In order to make straw polyhedra you need:
Colored non-bendable plastic straws.
Thin cotton twine (plenty of it), and scissors to cut it.
A threading needle.
And a lot of "know how."
How to make and use a threading needle.
Get bamboo skewers 10 or 11 inches long. Cut off
their sharp points with nail-clippers or scissors. With a sharp knife make a
1/2 to 3/4 inch long cut along the grain at one end. Push a piece of twine (near
its end) across and into the slit you have just made. The bamboo is elastic
and will hold the twine quite well. Your needle is ready for threading. You
may use both ends of it, either pulling the twine through a straw or pushing
it through (in this case, the cut part of the bamboo needle leads the way).
After you finish, instead of pulling the twine out of the needle, cut it off,
leaving a small piece inside the slit. After you thread the needle the next
time, pull out this small piece. This makes threading much easier. You may thread
up to four strands of twine through one straw, but all polyhedra, or even more
complex nets, can be assembled by threading twine at most twice through the
same straw. And most of the time you have to thread twice, in order for your
construction to hold its shape well.
Stretch a string across the ceiling of the room. The straw polyhedra are so light that many of them can be hung from one string. Be sure that congruent polyhedra are not hung in the same position, with one string attached to one vertex. Hang some by attaching two strings to the ends of an edge or three strings to three corners of the same face, and so on. Planning the use of colors carefully not only adds to their attractiveness, but also makes assembly easier, and it is important when polyhedra are used as teaching aids.

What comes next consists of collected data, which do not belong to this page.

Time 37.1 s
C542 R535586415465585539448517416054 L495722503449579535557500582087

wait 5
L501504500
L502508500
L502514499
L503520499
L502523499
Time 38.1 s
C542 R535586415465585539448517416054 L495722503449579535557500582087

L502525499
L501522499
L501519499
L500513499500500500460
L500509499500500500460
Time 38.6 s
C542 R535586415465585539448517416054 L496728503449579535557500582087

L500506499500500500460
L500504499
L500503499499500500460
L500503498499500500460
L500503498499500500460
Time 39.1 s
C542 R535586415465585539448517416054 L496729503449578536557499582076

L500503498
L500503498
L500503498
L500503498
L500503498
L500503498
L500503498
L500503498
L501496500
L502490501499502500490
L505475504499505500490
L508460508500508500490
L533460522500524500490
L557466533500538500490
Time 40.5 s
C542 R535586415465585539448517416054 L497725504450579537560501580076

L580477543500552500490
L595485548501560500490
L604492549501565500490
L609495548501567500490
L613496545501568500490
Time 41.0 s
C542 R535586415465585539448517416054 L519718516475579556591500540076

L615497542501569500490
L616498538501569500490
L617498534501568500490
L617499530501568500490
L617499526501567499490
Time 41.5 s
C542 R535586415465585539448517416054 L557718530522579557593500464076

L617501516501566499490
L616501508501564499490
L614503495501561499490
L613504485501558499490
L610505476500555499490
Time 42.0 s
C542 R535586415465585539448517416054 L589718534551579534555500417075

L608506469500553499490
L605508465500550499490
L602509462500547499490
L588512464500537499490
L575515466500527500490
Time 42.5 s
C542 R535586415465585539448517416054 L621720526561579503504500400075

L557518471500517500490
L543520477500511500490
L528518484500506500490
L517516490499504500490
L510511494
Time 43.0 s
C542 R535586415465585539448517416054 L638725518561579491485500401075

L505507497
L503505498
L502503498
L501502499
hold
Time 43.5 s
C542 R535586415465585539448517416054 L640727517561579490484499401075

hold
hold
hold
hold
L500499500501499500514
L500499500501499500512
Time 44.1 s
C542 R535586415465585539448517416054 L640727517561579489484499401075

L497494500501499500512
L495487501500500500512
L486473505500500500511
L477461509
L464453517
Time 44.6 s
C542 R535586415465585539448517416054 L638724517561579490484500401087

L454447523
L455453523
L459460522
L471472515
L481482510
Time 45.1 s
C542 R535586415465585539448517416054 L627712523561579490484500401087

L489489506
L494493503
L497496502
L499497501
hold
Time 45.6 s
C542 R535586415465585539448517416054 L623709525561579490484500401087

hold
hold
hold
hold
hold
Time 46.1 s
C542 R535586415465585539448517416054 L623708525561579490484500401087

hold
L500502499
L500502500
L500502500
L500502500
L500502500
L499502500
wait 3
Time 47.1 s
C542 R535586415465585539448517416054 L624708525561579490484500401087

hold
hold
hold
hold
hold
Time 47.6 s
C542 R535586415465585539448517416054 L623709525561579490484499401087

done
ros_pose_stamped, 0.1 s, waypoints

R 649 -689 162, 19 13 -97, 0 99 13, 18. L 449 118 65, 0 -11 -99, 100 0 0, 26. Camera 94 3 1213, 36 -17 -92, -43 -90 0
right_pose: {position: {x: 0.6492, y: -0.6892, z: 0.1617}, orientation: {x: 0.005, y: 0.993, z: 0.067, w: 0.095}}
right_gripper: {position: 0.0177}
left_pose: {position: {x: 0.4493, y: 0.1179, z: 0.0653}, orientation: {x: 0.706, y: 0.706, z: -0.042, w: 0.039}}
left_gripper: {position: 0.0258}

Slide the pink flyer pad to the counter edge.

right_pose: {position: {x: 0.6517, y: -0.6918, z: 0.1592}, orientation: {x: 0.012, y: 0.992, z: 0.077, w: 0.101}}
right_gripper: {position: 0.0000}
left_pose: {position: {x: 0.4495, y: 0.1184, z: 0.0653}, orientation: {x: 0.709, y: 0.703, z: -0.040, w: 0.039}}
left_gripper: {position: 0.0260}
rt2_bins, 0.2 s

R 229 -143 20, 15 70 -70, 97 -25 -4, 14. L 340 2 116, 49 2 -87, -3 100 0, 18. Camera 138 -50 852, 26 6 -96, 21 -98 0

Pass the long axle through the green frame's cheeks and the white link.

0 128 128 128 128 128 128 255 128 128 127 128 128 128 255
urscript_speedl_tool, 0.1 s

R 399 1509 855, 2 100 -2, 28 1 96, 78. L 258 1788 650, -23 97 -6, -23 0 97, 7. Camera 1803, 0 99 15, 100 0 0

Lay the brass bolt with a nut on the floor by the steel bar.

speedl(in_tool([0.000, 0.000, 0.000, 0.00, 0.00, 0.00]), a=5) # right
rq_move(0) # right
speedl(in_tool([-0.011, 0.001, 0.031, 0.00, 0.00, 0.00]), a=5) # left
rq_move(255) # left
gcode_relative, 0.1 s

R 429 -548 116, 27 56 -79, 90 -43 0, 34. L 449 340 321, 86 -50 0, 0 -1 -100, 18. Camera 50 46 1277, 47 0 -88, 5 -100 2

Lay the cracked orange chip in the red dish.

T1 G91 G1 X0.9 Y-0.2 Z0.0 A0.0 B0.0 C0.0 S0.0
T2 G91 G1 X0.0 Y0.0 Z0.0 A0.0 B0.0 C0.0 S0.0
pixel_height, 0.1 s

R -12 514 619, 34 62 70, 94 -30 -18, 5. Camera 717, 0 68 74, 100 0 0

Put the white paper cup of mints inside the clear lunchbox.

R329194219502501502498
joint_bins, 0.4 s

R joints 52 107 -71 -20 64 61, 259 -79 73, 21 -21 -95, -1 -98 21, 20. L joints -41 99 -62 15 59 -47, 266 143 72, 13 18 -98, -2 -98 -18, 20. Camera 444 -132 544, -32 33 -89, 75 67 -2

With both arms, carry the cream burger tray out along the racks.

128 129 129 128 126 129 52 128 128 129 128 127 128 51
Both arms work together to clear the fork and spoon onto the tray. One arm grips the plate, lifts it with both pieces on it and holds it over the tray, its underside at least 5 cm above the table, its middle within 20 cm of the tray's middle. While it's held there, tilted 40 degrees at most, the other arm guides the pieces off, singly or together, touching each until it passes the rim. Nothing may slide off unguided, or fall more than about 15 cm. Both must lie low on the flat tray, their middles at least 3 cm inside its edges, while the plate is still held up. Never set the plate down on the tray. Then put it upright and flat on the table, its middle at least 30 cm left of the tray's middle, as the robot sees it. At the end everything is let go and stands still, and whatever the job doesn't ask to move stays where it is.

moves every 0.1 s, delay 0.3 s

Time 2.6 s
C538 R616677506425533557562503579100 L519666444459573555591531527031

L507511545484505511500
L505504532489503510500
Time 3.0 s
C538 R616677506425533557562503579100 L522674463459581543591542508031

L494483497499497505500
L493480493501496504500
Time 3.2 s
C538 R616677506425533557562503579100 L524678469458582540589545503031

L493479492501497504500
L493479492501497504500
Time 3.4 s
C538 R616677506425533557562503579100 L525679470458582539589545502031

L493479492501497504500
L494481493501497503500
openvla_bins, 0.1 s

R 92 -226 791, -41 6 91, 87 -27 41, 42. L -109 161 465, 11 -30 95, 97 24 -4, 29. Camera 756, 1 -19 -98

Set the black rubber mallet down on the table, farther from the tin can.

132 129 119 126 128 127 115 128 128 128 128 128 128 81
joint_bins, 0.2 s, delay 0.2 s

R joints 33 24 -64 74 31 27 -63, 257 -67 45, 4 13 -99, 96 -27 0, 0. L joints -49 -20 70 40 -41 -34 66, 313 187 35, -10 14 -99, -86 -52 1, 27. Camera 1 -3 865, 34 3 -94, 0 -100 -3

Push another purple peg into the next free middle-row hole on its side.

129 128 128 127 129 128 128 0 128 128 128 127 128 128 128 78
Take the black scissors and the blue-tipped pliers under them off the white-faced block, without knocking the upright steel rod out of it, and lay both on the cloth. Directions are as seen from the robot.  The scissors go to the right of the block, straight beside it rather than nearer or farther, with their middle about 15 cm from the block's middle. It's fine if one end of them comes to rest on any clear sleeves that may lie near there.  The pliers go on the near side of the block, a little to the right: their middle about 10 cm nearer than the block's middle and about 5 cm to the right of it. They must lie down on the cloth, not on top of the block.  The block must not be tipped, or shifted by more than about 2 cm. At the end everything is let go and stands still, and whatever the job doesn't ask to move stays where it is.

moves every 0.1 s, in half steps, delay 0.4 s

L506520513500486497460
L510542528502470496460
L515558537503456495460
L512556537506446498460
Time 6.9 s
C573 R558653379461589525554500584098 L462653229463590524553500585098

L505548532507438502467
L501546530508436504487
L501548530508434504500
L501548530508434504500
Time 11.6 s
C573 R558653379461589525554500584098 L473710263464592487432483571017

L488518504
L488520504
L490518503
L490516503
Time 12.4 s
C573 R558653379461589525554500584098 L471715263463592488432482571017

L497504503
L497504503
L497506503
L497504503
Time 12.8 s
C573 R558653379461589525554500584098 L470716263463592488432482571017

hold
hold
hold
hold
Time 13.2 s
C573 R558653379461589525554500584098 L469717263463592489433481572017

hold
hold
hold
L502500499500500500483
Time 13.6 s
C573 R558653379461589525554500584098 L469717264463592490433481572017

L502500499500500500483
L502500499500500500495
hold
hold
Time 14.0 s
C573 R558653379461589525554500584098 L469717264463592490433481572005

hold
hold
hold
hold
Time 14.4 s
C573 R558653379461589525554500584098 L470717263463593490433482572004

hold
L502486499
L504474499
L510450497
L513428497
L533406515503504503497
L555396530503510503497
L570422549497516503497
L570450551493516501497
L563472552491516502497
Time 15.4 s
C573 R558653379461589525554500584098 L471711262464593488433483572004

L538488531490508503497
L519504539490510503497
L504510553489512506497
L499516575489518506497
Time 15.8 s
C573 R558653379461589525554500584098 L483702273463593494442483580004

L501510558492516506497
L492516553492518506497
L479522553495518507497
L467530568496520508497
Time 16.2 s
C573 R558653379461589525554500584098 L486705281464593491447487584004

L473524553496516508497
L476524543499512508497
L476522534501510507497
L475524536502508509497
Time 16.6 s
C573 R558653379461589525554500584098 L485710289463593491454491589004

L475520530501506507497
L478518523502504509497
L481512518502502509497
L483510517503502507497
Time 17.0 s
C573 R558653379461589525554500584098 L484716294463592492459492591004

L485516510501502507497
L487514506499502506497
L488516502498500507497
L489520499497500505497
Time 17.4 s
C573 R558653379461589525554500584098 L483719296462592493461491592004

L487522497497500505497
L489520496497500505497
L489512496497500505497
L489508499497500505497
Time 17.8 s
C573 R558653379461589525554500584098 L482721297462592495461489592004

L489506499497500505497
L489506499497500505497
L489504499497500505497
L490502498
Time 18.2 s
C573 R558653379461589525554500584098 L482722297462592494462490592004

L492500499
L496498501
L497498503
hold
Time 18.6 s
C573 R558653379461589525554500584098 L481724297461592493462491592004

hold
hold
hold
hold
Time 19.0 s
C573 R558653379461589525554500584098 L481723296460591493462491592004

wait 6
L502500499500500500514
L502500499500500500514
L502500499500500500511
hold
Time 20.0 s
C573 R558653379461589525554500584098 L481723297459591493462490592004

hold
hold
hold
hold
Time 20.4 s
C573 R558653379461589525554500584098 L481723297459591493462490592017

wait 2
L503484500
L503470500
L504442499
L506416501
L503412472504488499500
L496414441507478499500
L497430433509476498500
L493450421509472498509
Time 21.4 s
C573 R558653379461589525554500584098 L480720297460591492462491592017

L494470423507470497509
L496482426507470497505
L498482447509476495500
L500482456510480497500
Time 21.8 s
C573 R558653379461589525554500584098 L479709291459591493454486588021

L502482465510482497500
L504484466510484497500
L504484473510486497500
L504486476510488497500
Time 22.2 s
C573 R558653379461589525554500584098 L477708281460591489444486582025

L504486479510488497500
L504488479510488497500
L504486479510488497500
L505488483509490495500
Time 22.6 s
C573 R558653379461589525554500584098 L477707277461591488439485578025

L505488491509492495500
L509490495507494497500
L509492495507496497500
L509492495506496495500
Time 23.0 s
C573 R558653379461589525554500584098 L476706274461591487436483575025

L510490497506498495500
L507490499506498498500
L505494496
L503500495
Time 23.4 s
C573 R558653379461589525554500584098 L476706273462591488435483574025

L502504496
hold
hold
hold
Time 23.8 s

Threading is easy, but even small objects, such as tetrahedra, require a long piece of twine. Every polyhedron (or net) can be fixed together by one long strand of twine, and we do not know any reasonable design for which we would recommend more than three strands. But a long strand of twine gets twisted and tangled. So you have to constantly remember to untangle the "needle end" of the twine before threading it through the next straw. Also tie a small piece of paper or a small light object to the other end of the twine to prevent it from slipping into a straw. But the main difficulties are conceptual. Threading the twine to put a polyhedron together can be done in many different ways, but it is not arbitrary, so planning is important. But even if you make a good plan, what you see in front of you is a pile of straws, and you have to visualize the object you are making. This is very difficult for all children and for most adults. In order to overcome this difficulty, which can make the task impossible, you need teamwork.
The best team sizes are 2, 3, and 4. With more than 4 people there are too many hands in the rather small (because of the length of the straws) working space. In every team only one person holds the needle and untangles the string. The others hold the straws, keeping enough straws in their correct positions so that visualizing the object becomes unnecessary. All team members take part in planning what to do next. Example. Two students making a tetrahedron. At each moment, three straws can lie on the table, forming a base. One student can hold two other straws that are also in their correct positions. So at no time is more than one edge missing from the final assembly. A very difficult task becomes easy.
In order to assemble polyhedra with many faces, or other nets (polyhedra with some edges inside them), students have to build knowledge and skills in handling many situations, such as, "What to do when five edges meet at one vertex? In what order to thread them?" There are many ways of handling any such situation, but some are better than others. Learning which methods are better comes from practice and improved planning, and from evaluating the results.
Making a triangle.
(This is a good candidate for the first object to make; it can be done in kindergarten and first grade.)
Make a triangle with three straws of different colors, threading it twice. Leave approximately one foot of a single strand outside for hanging it for display.
1. Compute the length of twine you need. Measure one straw, 8 inches. Two times passing three straws, 2*3*8 = 48 inches, 4 feet, plus 1 foot, 5 feet of twine.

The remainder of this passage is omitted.